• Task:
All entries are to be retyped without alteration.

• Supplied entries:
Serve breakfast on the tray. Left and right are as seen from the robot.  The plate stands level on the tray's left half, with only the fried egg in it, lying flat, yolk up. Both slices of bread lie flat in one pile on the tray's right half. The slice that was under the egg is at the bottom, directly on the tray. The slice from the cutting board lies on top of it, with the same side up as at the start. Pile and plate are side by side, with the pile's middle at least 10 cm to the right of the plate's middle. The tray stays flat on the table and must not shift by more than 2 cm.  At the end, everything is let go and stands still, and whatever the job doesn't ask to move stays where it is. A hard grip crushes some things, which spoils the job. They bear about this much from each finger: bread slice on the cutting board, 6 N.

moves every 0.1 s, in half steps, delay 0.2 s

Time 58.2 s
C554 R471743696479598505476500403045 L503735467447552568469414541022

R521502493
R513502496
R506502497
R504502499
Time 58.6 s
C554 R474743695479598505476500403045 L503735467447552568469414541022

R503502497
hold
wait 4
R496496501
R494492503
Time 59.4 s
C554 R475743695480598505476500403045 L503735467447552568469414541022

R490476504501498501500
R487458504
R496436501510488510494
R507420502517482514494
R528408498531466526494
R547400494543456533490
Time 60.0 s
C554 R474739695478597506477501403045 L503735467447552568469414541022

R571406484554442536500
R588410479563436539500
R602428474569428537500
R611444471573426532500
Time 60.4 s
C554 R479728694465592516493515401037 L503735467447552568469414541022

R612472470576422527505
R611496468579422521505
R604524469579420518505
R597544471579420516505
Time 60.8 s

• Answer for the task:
Serve breakfast on the tray. Left and right are as seen from the robot.  The plate stands level on the tray's left half, with only the fried egg in it, lying flat, yolk up. Both slices of bread lie flat in one pile on the tray's right half. The slice that was under the egg is at the bottom, directly on the tray. The slice from the cutting board lies on top of it, with the same side up as at the start. Pile and plate are side by side, with the pile's middle at least 10 cm to the right of the plate's middle. The tray stays flat on the table and must not shift by more than 2 cm.  At the end, everything is let go and stands still, and whatever the job doesn't ask to move stays where it is. A hard grip crushes some things, which spoils the job. They bear about this much from each finger: bread slice on the cutting board, 6 N.

moves every 0.1 s, in half steps, delay 0.2 s

Time 58.2 s
C554 R471743696479598505476500403045 L503735467447552568469414541022

R521502493
R513502496
R506502497
R504502499
Time 58.6 s
C554 R474743695479598505476500403045 L503735467447552568469414541022

R503502497
hold
wait 4
R496496501
R494492503
Time 59.4 s
C554 R475743695480598505476500403045 L503735467447552568469414541022

R490476504501498501500
R487458504
R496436501510488510494
R507420502517482514494
R528408498531466526494
R547400494543456533490
Time 60.0 s
C554 R474739695478597506477501403045 L503735467447552568469414541022

R571406484554442536500
R588410479563436539500
R602428474569428537500
R611444471573426532500
Time 60.4 s
C554 R479728694465592516493515401037 L503735467447552568469414541022

R612472470576422527505
R611496468579422521505
R604524469579420518505
R597544471579420516505
Time 60.8 s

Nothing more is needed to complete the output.